Trichocentrum silverarum

Scientific classification
- Kingdom: Plantae
- Clade: Embryophytes
- Clade: Tracheophytes
- Clade: Spermatophytes
- Clade: Angiosperms
- Clade: Monocots
- Order: Asparagales
- Family: Orchidaceae
- Subfamily: Epidendroideae
- Genus: Trichocentrum
- Species: T. silverarum
- Binomial name: Trichocentrum silverarum (Carnevali & Cetzal) J.M.H.Shaw
- Synonyms: Lophiaris silverarum;

= Trichocentrum silverarum =

- Genus: Trichocentrum
- Species: silverarum
- Authority: (Carnevali & Cetzal) J.M.H.Shaw
- Synonyms: Lophiaris silverarum

Species of orchid

Trichocentrum silverarum is a type of orchid native to Panama. It was named after its discoverers, Gaspar Silvera and his daughter Dr. Katia Silvera. Originally described as Lophiaris silverarum, it is now placed within the Trichocentrum genus. Dr. Silvera stated in 2014 when it was discovered, that species were being propagated in vitro in Panama in the hopes that commercial use would become available.

== Etymology ==
Trichocentrum silverarum (originally Lophiaris silverarum) is named after Gaspar Silvera and his daughter, Dr. Katia Silvera who discovered the species during a field trip to a mountainous region in central Panama. Katia Silvera, a postdoctoral scholar at the University of California, was unable to identify the species of orchid, sending it to the orchid experts Carnevali and Cetzal in Mexico. In 2014, Carnevali and Gustavo A. Romero-Gonzalez named the species Lophiaris silverarum in honor of the father and daughter who discovered it. Although the species of orchid was originally described as L. silverarum, it has been placed in the Trichocentrum genus.

The genus Trichocentrum is derived from the Greek trichos, meaning hair and kentron meaning spur.
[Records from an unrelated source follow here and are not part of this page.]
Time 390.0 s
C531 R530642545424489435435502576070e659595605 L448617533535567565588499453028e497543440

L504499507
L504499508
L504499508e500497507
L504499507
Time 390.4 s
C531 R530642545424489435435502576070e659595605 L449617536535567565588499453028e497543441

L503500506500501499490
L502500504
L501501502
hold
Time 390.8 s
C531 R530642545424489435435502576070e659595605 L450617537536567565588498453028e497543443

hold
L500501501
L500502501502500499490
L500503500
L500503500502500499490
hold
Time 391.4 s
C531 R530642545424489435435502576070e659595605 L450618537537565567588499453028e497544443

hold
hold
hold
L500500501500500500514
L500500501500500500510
This description refers to the extremely thin, hair-like spur found on the flower of many species in the genus. The common name of the species T. silverarum is the mule-ear orchid, referring to the foliage of the plant.

== Description ==
The flowers of the species Trichocentrum silverarum are considered large for the genus. The flowers are typically a straw-yellow color, with reddish brown spotting on the three sepals and two petals. The flowers are 25 to 30 millimeters in diameter, with the dorsal sepal being 12 to 14 by 8 to 11 millimeters; the isthmus of the labellum is 5 millimeters in width. The reddish-brown speckles are 0.7 to 1 millimeter in diameter and are always non-confluent, with a pattern of heterogeneous dispersal over the entire surface of the flower. The petals and sepals color fades into white nearing the column and lip. The inflorescence is short-lived, typically flowering for about a month or less, in comparison to most of the species in the Trichocentrum genus, but is considered dense. The blooming period happens during the month of November, typically ending in December or January.
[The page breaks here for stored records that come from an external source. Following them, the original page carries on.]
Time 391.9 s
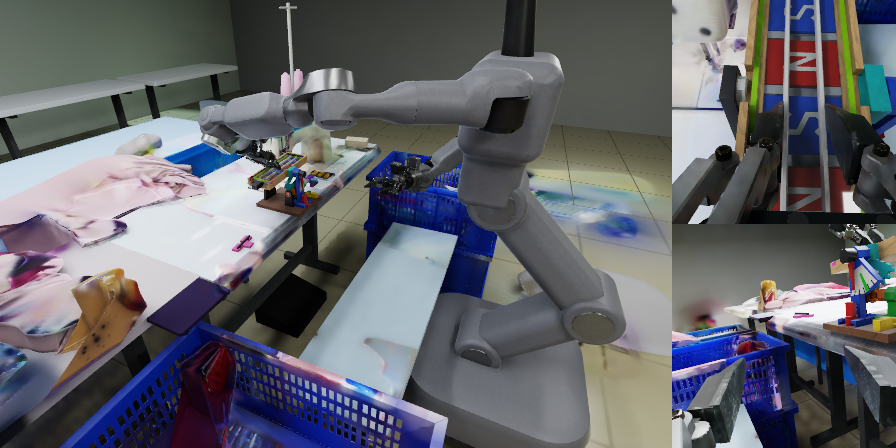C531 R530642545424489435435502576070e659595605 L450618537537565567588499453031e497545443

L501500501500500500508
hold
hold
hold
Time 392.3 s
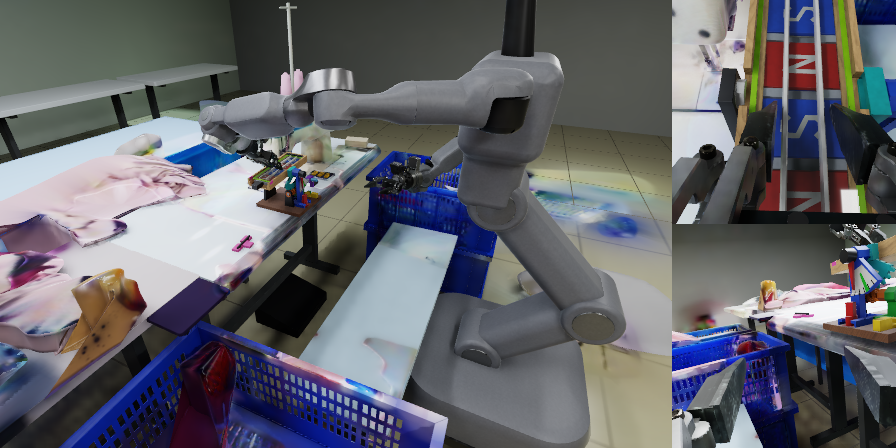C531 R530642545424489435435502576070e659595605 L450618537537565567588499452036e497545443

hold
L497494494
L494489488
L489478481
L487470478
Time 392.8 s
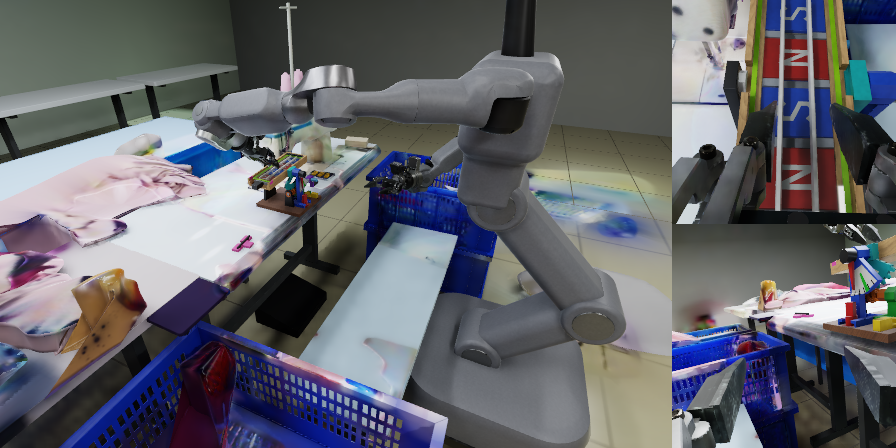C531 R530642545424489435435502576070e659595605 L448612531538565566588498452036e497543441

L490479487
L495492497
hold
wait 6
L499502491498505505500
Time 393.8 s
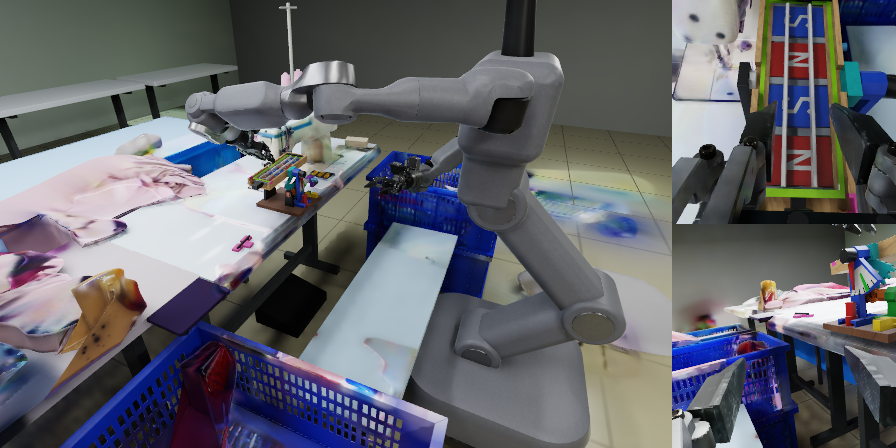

The foliage is thick and fleshy, typically growing very long, giving the species the common name 'mule-ear' after the ear-like shape the foliage resembles. The leaves are typically between 15 to 47 centimeters long and 3 to 10 centimeters wide. The foliage is a bright green color, becoming pale towards the base. The underside of the leaves have been shown to be a very light purple in some rare cases. The stem and root structure are described as being pseudobulbous epiphyte typically being 79 to 94 centimeters long. As with most other species in the Trichocentrum genus, T. silverarum produces seeds for reproduction, with a slow growing period of nearly four years from seed to full grown as described in a laboratory setting.

== Distribution and Ecology ==
The species Trichocentrum silverarum is known to only grown naturally in mountainous areas of central Panama. The area the species resides within is a wet, tropical biome. As of 2014, T. silverarum has only been seen in two specific locations in central Panama, one grouping being in the Veraguas Province, and the other being located in the Coclé Province. The two localities are 115 kilometers apart and have an unusual climate, described as a tropical dry forest, with roughly 2,000 mm of precipitation. They are typically found growing on the branches and trunks of trees where they can stay humid, warm, and somewhat shaded.

== Conservation ==
Trichocentrum silverarum is considered a threatened species, with very few species being noted in its two localities of central Panama. Since the discovery in 2014, no other scientific publications have mentioned T. silverarum, leaving the fate of the species in its natural environment unknown. Dr. Silvera spoke of the process of her fathers orchid company in Panama attempting to propagate the species in vitro; however, the seed to first bloom takes about four years, making the process of propagation very slow. Some online sellers in Seattle claim to have commercial use of T. silverarum, making it a 'high value' species of orchid for sale.